Old Faces, New Place For Detective Jury

BEFORE there was the sitcom, there was the detective mystery. The success formula of each is much the same: a regular cast of often-eccentric characters around a likeable, gifted central figure operating from a recognizable locale.

It worked for Sherlock Holmes and for Cheers. Part of the key to reader and viewer loyalty is familiarity: One feels at home in this fictional place and with these characters and wants to see how they react to and resolve the next challenge they face.

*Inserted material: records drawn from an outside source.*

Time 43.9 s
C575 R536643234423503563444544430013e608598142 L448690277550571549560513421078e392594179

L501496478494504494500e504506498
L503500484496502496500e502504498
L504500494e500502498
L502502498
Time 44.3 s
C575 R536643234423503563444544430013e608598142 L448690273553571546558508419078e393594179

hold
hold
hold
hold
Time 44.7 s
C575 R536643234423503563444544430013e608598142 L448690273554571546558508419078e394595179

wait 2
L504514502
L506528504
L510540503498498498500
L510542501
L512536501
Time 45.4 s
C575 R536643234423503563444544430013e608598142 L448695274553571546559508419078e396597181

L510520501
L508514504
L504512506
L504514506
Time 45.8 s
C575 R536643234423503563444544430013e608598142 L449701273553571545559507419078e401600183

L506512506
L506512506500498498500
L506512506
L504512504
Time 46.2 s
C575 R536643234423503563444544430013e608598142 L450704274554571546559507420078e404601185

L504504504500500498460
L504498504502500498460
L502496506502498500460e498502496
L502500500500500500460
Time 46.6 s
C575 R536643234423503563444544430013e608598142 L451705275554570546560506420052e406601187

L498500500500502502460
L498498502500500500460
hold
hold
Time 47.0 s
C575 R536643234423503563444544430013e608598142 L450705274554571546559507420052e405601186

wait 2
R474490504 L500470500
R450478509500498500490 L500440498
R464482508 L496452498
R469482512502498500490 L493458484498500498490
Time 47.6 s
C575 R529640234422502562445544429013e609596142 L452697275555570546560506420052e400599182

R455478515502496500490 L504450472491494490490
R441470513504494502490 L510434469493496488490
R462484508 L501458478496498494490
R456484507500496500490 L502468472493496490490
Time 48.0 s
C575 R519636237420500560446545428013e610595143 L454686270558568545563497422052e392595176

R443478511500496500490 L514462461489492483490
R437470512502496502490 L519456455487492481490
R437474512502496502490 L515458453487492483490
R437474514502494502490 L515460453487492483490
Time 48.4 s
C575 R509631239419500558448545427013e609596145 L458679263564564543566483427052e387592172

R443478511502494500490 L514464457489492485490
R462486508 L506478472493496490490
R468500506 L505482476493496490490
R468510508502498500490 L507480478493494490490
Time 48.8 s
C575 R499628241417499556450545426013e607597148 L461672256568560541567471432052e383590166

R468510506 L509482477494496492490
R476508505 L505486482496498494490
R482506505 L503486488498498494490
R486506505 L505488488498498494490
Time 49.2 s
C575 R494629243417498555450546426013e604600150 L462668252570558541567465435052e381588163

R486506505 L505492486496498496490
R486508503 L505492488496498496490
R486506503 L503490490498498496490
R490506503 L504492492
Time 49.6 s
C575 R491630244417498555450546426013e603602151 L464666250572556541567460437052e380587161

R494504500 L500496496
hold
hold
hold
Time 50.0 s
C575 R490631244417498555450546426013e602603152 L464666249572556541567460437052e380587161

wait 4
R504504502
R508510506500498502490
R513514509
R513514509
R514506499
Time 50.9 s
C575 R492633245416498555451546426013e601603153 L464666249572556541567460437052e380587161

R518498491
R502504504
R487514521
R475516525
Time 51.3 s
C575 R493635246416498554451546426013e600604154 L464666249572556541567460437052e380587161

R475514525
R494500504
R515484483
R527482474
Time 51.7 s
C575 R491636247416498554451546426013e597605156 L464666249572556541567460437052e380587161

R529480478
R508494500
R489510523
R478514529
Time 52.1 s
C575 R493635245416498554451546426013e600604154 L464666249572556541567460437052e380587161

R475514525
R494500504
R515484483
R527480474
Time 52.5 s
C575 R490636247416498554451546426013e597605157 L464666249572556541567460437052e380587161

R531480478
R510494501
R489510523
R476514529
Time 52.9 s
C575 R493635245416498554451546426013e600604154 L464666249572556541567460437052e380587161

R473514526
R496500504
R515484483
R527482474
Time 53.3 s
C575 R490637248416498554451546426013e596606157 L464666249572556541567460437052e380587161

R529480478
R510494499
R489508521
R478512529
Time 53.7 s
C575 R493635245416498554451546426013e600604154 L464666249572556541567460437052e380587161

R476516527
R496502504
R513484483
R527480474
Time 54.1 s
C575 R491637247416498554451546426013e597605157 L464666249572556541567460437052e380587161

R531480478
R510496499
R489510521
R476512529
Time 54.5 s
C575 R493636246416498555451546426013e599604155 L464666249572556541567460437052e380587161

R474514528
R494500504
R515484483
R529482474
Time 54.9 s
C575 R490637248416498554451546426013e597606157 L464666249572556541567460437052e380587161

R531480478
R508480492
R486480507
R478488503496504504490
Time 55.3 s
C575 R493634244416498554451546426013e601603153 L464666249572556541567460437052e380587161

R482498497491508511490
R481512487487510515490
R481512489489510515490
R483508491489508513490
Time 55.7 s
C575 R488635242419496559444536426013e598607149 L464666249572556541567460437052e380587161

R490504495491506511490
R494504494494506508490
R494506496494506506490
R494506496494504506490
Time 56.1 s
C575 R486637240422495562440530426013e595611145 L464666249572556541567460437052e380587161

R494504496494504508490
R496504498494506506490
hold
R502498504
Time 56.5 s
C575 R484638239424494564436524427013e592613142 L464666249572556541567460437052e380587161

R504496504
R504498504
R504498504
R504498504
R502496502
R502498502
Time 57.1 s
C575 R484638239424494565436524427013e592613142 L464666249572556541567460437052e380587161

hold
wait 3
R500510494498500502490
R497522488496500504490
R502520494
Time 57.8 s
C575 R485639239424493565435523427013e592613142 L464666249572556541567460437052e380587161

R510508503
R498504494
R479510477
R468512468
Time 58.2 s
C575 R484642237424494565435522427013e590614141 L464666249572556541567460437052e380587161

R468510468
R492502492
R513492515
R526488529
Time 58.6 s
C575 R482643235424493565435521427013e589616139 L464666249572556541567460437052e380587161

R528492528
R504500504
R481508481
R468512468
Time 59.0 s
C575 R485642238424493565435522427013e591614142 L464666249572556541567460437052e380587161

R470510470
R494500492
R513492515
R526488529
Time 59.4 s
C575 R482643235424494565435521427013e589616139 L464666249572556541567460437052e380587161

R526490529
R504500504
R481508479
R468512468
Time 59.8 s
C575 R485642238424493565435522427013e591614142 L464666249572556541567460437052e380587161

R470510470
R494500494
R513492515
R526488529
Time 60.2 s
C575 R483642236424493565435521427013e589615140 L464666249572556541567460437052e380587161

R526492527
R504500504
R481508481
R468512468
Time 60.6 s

Martha Grimes has created such a world with her Richard Jury mysteries. In her latest, "The Horse You Came In On," the fun is, as always, with the characters that readers of her novels have come to know well. The star is Superintendent Jury of Scotland Yard, sparring with the irascible Chief Superintendent Racer. At home, Jury coexists with Mrs. Wassermann, the war refugee on the floor below, and Carole-anne Palutski, a young and somewhat flaky aspiring actress above. On the road, the hypochondriac Serge ant Wiggins keeps him company.

Assisting Jury in his investigations is Melrose Plant, an earl who has renounced his title and calls to mind Dorothy Sayers's Lord Peter Wimsey. Plant lives in the Northhamptonshire village of Long Piddleton, surrounded by a potpourri of artsy neighbors including Vivian Rivington, the village's most-eligible female, who's been engaged for years now to an Italian count, but for whom Jury has certain feelings.

As always, Grimes's latest mystery is named for a pub in which much of the action takes place; the twist is that this one is located in Baltimore. The death of an elderly woman in London's Tate Gallery has brought Jury to America to investigate the murder of Philip Calvert, a researcher at the Barnes Foundation in Philadelphia.

Plant has come along at the request of a friend he met during the pair's last case, who wants him to look into the death of Beverly Brown, her student at Johns Hopkins University. Before her death, Brown claimed to have discovered a lost Edgar Allan Poe manuscript. Opinion at the university is split over whether or not it is genuine. Throw into this mix the killing of a homeless man, John-Joy, which may be connected with Brown's murder, and the stage is set.

Grimes, who is a Maryland resident herself, manages to drop entertaining bits of Baltimore lore all over the place: Who is the stranger who brings flowers to Poe's grave each year on his birthday? Will Baltimore ever get a National Football League team again? The characters also visit the National Aquarium and Oriole Park at Camden Yards as well as Fells Point and various other "Bawlmer" locales.

Grimes also gets mileage out of the collision of British and American cultures here, especially as the aristocratic Plant navigates around town with a taxi driver whose historical narration is a bit off.

Readers should be warned that the language often descends to the level of the street - perhaps a more often than is necessary. I wouldn't rate this as Grimes's best Jury mystery, but it's entertaining nonetheless. Old fans will not be disappointed; "The Horse You Came In On," should win Grimes some new ones.